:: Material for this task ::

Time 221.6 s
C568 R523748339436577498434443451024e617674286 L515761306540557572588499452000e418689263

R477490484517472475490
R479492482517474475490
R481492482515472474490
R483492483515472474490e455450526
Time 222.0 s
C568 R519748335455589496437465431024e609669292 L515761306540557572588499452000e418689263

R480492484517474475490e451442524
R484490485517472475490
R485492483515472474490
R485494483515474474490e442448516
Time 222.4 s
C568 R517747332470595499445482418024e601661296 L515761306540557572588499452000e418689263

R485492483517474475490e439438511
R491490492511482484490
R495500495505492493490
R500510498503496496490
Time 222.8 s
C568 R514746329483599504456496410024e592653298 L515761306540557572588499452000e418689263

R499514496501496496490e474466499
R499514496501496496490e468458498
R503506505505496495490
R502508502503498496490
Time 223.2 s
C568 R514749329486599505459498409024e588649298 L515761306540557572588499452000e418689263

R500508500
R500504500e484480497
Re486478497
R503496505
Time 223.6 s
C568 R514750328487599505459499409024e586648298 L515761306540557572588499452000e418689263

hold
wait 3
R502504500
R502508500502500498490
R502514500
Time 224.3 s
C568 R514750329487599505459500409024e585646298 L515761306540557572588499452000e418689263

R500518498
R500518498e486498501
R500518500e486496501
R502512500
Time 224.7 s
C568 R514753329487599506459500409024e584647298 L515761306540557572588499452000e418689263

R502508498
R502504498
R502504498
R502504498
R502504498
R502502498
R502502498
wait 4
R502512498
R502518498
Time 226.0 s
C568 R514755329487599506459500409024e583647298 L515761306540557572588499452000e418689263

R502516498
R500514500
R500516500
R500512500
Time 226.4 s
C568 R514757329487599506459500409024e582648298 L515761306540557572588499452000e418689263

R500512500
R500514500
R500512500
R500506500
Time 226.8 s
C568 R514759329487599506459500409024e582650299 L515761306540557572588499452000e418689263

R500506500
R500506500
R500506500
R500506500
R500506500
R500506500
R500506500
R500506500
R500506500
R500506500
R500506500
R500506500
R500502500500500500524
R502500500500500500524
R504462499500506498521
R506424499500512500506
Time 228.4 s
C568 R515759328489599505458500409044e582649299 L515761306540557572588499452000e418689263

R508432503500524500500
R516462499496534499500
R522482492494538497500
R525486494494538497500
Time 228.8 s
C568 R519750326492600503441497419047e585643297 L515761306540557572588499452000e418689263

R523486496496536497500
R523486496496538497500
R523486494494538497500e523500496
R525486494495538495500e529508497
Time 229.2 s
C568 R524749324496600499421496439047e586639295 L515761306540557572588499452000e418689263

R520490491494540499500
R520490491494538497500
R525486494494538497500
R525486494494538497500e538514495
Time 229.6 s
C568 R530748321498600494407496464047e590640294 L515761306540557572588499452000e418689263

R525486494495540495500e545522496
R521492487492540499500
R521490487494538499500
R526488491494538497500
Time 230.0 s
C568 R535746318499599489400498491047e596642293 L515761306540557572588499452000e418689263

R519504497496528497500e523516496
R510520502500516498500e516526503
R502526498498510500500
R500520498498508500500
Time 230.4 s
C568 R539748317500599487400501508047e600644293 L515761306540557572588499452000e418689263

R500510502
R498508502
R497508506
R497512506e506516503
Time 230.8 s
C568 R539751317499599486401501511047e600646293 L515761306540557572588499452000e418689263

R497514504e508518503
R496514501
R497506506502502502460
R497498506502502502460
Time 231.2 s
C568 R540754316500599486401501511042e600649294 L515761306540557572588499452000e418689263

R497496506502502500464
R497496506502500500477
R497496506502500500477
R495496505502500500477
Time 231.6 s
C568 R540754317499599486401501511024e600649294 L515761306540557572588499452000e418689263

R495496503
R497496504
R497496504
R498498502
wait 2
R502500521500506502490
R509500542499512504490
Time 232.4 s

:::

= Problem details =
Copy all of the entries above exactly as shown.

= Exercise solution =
Time 221.6 s
C568 R523748339436577498434443451024e617674286 L515761306540557572588499452000e418689263

R477490484517472475490
R479492482517474475490
R481492482515472474490
R483492483515472474490e455450526
Time 222.0 s
C568 R519748335455589496437465431024e609669292 L515761306540557572588499452000e418689263

R480492484517474475490e451442524
R484490485517472475490
R485492483515472474490
R485494483515474474490e442448516
Time 222.4 s
C568 R517747332470595499445482418024e601661296 L515761306540557572588499452000e418689263

R485492483517474475490e439438511
R491490492511482484490
R495500495505492493490
R500510498503496496490
Time 222.8 s
C568 R514746329483599504456496410024e592653298 L515761306540557572588499452000e418689263

R499514496501496496490e474466499
R499514496501496496490e468458498
R503506505505496495490
R502508502503498496490
Time 223.2 s
C568 R514749329486599505459498409024e588649298 L515761306540557572588499452000e418689263

R500508500
R500504500e484480497
Re486478497
R503496505
Time 223.6 s
C568 R514750328487599505459499409024e586648298 L515761306540557572588499452000e418689263

hold
wait 3
R502504500
R502508500502500498490
R502514500
Time 224.3 s
C568 R514750329487599505459500409024e585646298 L515761306540557572588499452000e418689263

R500518498
R500518498e486498501
R500518500e486496501
R502512500
Time 224.7 s
C568 R514753329487599506459500409024e584647298 L515761306540557572588499452000e418689263

R502508498
R502504498
R502504498
R502504498
R502504498
R502502498
R502502498
wait 4
R502512498
R502518498
Time 226.0 s
C568 R514755329487599506459500409024e583647298 L515761306540557572588499452000e418689263

R502516498
R500514500
R500516500
R500512500
Time 226.4 s
C568 R514757329487599506459500409024e582648298 L515761306540557572588499452000e418689263

R500512500
R500514500
R500512500
R500506500
Time 226.8 s
C568 R514759329487599506459500409024e582650299 L515761306540557572588499452000e418689263

R500506500
R500506500
R500506500
R500506500
R500506500
R500506500
R500506500
R500506500
R500506500
R500506500
R500506500
R500506500
R500502500500500500524
R502500500500500500524
R504462499500506498521
R506424499500512500506
Time 228.4 s
C568 R515759328489599505458500409044e582649299 L515761306540557572588499452000e418689263

R508432503500524500500
R516462499496534499500
R522482492494538497500
R525486494494538497500
Time 228.8 s
C568 R519750326492600503441497419047e585643297 L515761306540557572588499452000e418689263

R523486496496536497500
R523486496496538497500
R523486494494538497500e523500496
R525486494495538495500e529508497
Time 229.2 s
C568 R524749324496600499421496439047e586639295 L515761306540557572588499452000e418689263

R520490491494540499500
R520490491494538497500
R525486494494538497500
R525486494494538497500e538514495
Time 229.6 s
C568 R530748321498600494407496464047e590640294 L515761306540557572588499452000e418689263

R525486494495540495500e545522496
R521492487492540499500
R521490487494538499500
R526488491494538497500
Time 230.0 s
C568 R535746318499599489400498491047e596642293 L515761306540557572588499452000e418689263

R519504497496528497500e523516496
R510520502500516498500e516526503
R502526498498510500500
R500520498498508500500
Time 230.4 s
C568 R539748317500599487400501508047e600644293 L515761306540557572588499452000e418689263

R500510502
R498508502
R497508506
R497512506e506516503
Time 230.8 s
C568 R539751317499599486401501511047e600646293 L515761306540557572588499452000e418689263

R497514504e508518503
R496514501
R497506506502502502460
R497498506502502502460
Time 231.2 s
C568 R540754316500599486401501511042e600649294 L515761306540557572588499452000e418689263

R497496506502502500464
R497496506502500500477
R497496506502500500477
R495496505502500500477
Time 231.6 s
C568 R540754317499599486401501511024e600649294 L515761306540557572588499452000e418689263

R495496503
R497496504
R497496504
R498498502
wait 2
R502500521500506502490
R509500542499512504490
Time 232.4 s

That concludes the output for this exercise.